Veteran players begin each round deciding how they will advance the cause of their side. Some players will choose to focus on conventional battle and gaining land, others on performing offensive intelligence operations on the enemy, and others will develop and fire rockets or nuclear missiles. Once a player has decided on a particular objective, he will choose how to develop his territory in a way to maximize his ability to achieve that objective. Since his two fundamental resources(land and turn) are finite, he chooses what mix of laws, techs, weapons production, platoon training, and agent training best positions him to do what he set out to do.

A player that wants to be the first nuclear power needs to focus above all on researching with the maximum number of scientists. Questions he faces are whether or not he should take time out to pass laws such as "Education Bill" and "Zoning Permits" which helps him get more scientists and faster but which slows down his efforts to get into research at the earliest possible time. Does he spend turns attacking to get more land, expending turns and tying up some of his land because he needed boot camps or comm zones to train or finance his attacking force?

Or perhaps our player is more interested in firing many nukes, and doesn't particularly care about being one of the first. He might not focus at all on research and instead concentrate for the first thousand turns on producing weapons, gathering land, and getting into a position where he has so much land it's very little trouble for him to amass a number of scientists perhaps double that any player could get in his first 400 turns, and thus blaze through research and become nuke capable while sitting on a vast stockpile of weapons he produced in his first 1000 turns and that when sold will provide him the cash to produce a half dozen nuclear bombs.

Nearly everything in War2 is a trade-off, but it's not always a zero sum game. Some strategies turn out better than others in many or all situations. Knowing which strategies work in which situations and knowing which ones will never work is the hallmark of a good player. It is also vital if you want to be able to understand what an enemy player is doing when all you have is the snapshot given by an intel report.

Side Strategy


That no man is an island unto himself applies as surely to War2 as it does to reality.
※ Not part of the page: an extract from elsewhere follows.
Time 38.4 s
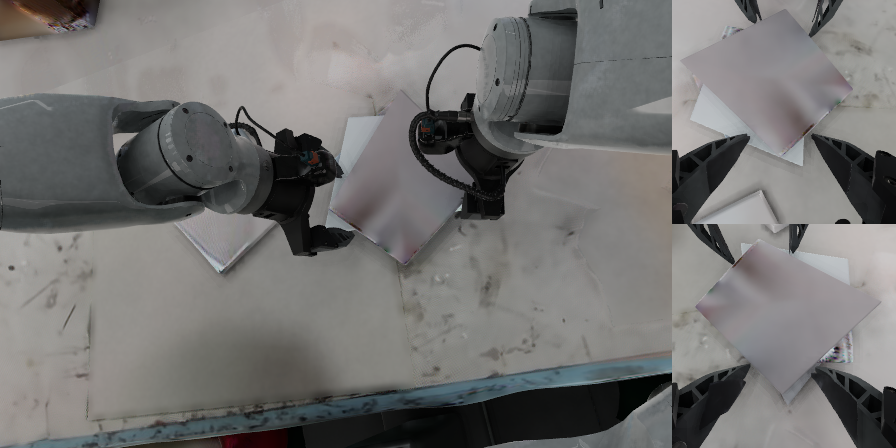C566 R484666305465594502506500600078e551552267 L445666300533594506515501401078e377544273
It does no good for every Ally or Axis player to focus on getting nukes as fast as possible if the other side simply uses their doughy, scientist filled territories as landfarms and stepping stones to an easy, early victory.

In general, there are two types of wins. Early wins and late wins. For the most part "early wins" are wins that happen before the losing side has their nuclear force decisively beaten, and late wins are when one nuclear force has crushed or even annihilated their counterparts and then turned their sights on the enemy ranking force, clearing the way for a final top 25 consolidation by their side. An extreme and recent example of an early win would be AoF 23, where there was only a single nuke fired due to an overwhelming Allied ranking force sweeping aside the Axis in the top 25. An extreme example of a late win is AoF 22, where the round went 4000 turns and saw the Axis rank force dominant for the first 3000 or more turns, until slowly but surely reduced by the Allied nuclear force which had emerged triumphant after a protracted nuclear war.